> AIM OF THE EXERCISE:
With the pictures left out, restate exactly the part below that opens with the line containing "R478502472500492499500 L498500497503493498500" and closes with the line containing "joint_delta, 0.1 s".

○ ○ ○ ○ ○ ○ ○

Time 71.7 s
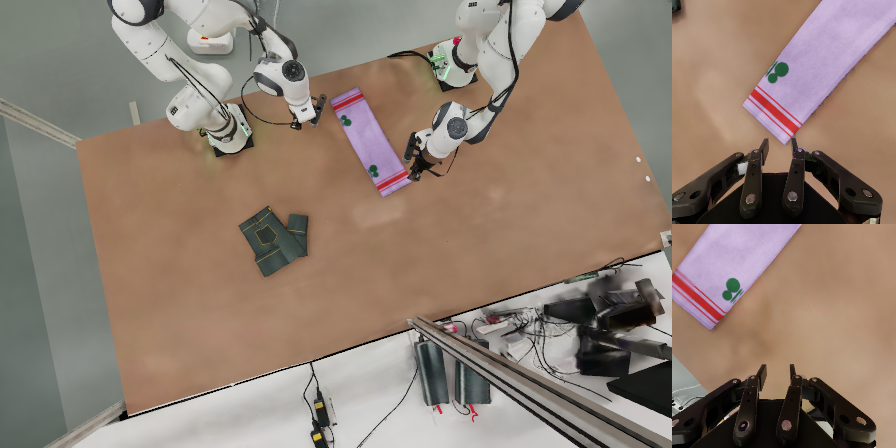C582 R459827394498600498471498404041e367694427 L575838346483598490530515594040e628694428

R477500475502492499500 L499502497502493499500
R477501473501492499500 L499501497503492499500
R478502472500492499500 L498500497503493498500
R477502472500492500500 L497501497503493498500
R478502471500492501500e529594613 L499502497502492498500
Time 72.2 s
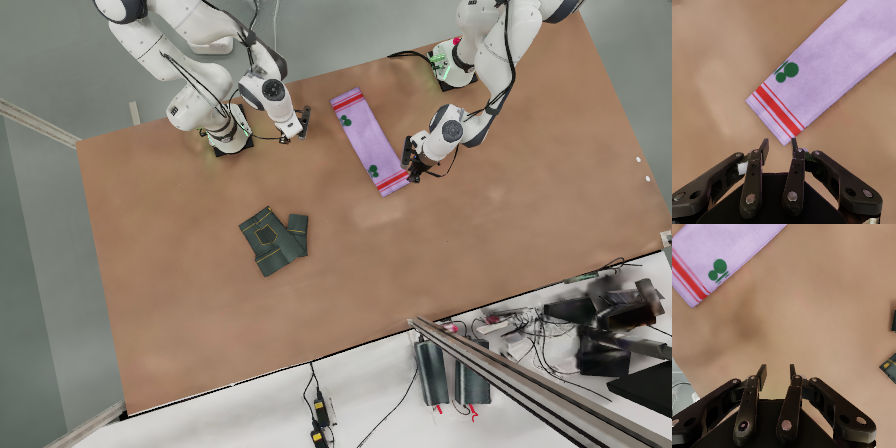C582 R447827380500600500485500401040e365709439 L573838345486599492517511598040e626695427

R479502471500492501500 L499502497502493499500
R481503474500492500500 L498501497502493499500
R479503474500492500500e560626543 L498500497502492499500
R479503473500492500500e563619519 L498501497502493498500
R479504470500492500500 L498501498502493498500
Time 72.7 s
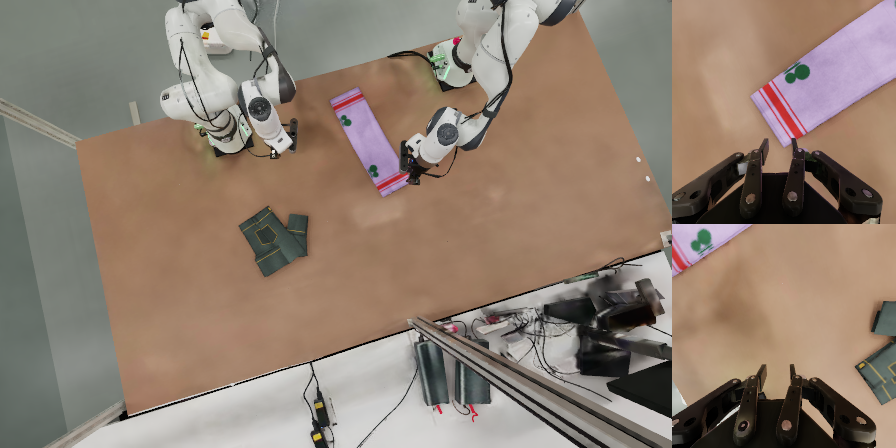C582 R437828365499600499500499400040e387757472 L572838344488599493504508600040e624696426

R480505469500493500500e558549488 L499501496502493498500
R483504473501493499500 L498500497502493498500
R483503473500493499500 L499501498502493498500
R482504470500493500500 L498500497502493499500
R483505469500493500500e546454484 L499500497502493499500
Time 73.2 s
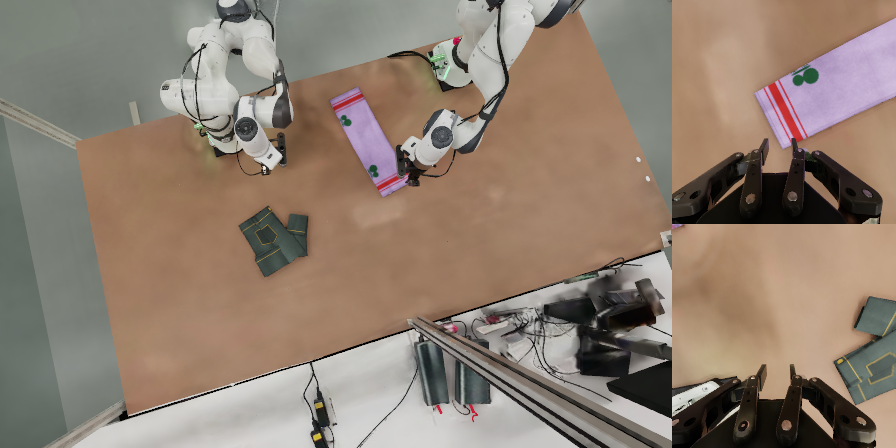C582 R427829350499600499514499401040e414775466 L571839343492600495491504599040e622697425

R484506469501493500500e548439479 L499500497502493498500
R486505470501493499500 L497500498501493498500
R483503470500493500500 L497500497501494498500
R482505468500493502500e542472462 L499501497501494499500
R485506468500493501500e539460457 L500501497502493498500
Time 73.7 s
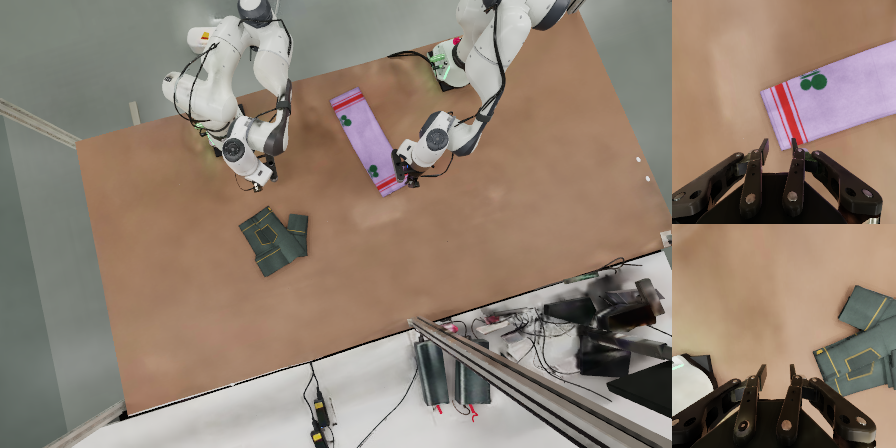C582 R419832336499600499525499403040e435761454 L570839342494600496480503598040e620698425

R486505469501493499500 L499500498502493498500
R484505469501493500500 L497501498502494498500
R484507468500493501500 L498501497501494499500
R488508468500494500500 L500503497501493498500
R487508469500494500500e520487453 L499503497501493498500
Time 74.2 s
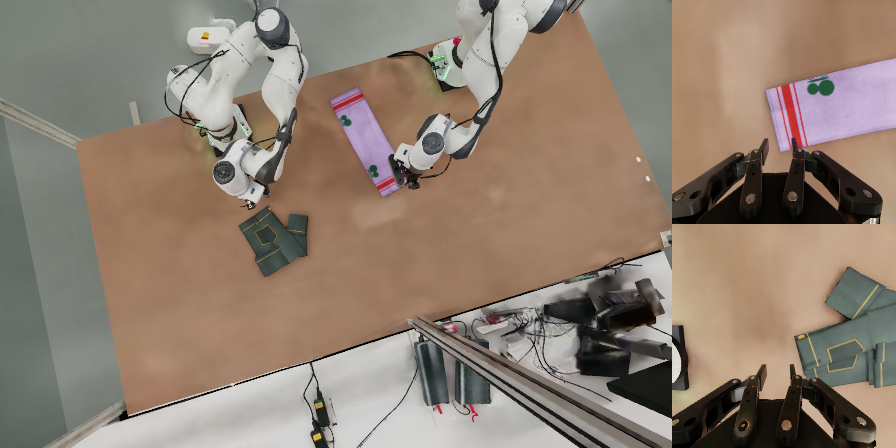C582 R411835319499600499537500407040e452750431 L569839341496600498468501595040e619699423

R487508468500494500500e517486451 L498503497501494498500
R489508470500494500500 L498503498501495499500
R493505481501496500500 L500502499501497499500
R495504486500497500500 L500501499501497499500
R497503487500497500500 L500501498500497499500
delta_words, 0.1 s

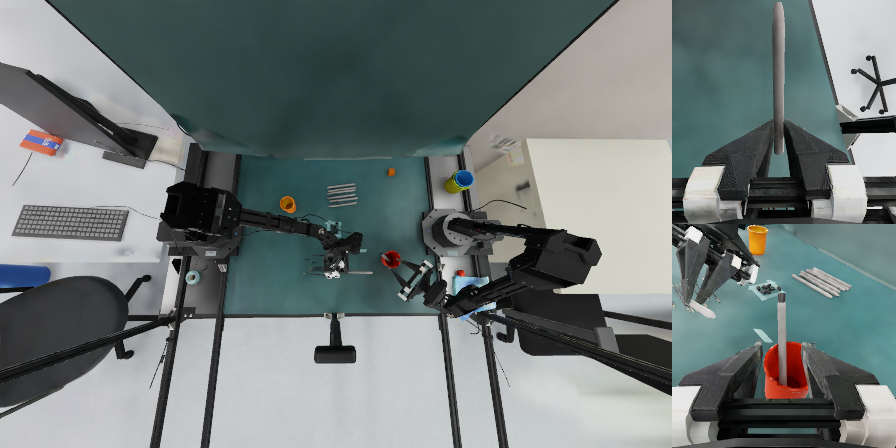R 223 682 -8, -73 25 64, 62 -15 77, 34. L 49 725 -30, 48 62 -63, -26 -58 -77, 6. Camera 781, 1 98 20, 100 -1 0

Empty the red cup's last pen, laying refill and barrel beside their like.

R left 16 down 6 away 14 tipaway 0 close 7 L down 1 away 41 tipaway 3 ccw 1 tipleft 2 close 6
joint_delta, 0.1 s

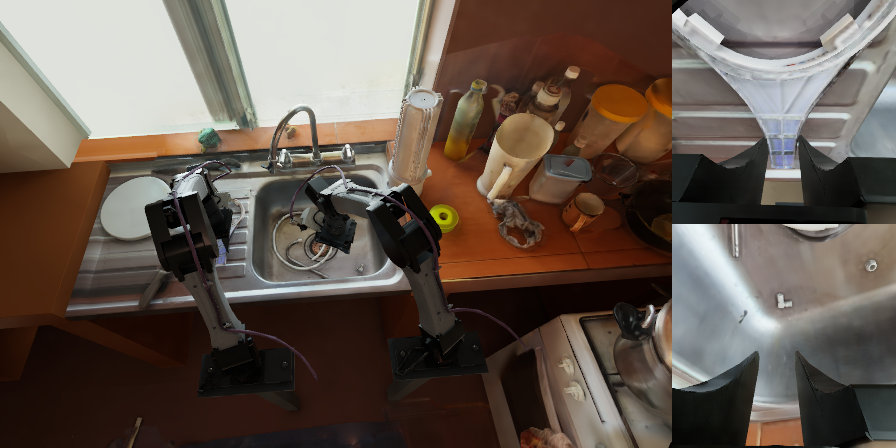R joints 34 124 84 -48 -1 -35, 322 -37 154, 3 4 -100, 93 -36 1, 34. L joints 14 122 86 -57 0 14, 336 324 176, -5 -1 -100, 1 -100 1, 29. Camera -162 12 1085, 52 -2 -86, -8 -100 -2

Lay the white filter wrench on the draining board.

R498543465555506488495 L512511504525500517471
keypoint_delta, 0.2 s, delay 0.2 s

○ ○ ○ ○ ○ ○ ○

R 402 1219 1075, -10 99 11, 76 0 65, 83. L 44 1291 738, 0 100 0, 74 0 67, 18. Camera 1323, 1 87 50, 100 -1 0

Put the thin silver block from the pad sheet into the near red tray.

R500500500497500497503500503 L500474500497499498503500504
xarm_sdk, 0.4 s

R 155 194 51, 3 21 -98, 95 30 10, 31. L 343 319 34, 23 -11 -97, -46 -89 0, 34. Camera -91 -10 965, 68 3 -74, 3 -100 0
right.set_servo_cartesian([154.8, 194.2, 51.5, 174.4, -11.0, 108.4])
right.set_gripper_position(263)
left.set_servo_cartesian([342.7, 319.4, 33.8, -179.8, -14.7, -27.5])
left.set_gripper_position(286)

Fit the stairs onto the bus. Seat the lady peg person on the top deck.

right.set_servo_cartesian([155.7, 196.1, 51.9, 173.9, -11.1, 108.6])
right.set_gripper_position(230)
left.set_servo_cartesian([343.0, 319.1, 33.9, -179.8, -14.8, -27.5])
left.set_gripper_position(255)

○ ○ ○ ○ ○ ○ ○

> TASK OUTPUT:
R478502472500492499500 L498500497503493498500
R477502472500492500500 L497501497503493498500
R478502471500492501500e529594613 L499502497502492498500
Time 72.2 s
C582 R447827380500600500485500401040e365709439 L573838345486599492517511598040e626695427

R479502471500492501500 L499502497502493499500
R481503474500492500500 L498501497502493499500
R479503474500492500500e560626543 L498500497502492499500
R479503473500492500500e563619519 L498501497502493498500
R479504470500492500500 L498501498502493498500
Time 72.7 s
C582 R437828365499600499500499400040e387757472 L572838344488599493504508600040e624696426

R480505469500493500500e558549488 L499501496502493498500
R483504473501493499500 L498500497502493498500
R483503473500493499500 L499501498502493498500
R482504470500493500500 L498500497502493499500
R483505469500493500500e546454484 L499500497502493499500
Time 73.2 s
C582 R427829350499600499514499401040e414775466 L571839343492600495491504599040e622697425

R484506469501493500500e548439479 L499500497502493498500
R486505470501493499500 L497500498501493498500
R483503470500493500500 L497500497501494498500
R482505468500493502500e542472462 L499501497501494499500
R485506468500493501500e539460457 L500501497502493498500
Time 73.7 s
C582 R419832336499600499525499403040e435761454 L570839342494600496480503598040e620698425

R486505469501493499500 L499500498502493498500
R484505469501493500500 L497501498502494498500
R484507468500493501500 L498501497501494499500
R488508468500494500500 L500503497501493498500
R487508469500494500500e520487453 L499503497501493498500
Time 74.2 s
C582 R411835319499600499537500407040e452750431 L569839341496600498468501595040e619699423

R487508468500494500500e517486451 L498503497501494498500
R489508470500494500500 L498503498501495499500
R493505481501496500500 L500502499501497499500
R495504486500497500500 L500501499501497499500
R497503487500497500500 L500501498500497499500
delta_words, 0.1 s

R 223 682 -8, -73 25 64, 62 -15 77, 34. L 49 725 -30, 48 62 -63, -26 -58 -77, 6. Camera 781, 1 98 20, 100 -1 0

Empty the red cup's last pen, laying refill and barrel beside their like.

R left 16 down 6 away 14 tipaway 0 close 7 L down 1 away 41 tipaway 3 ccw 1 tipleft 2 close 6
joint_delta, 0.1 s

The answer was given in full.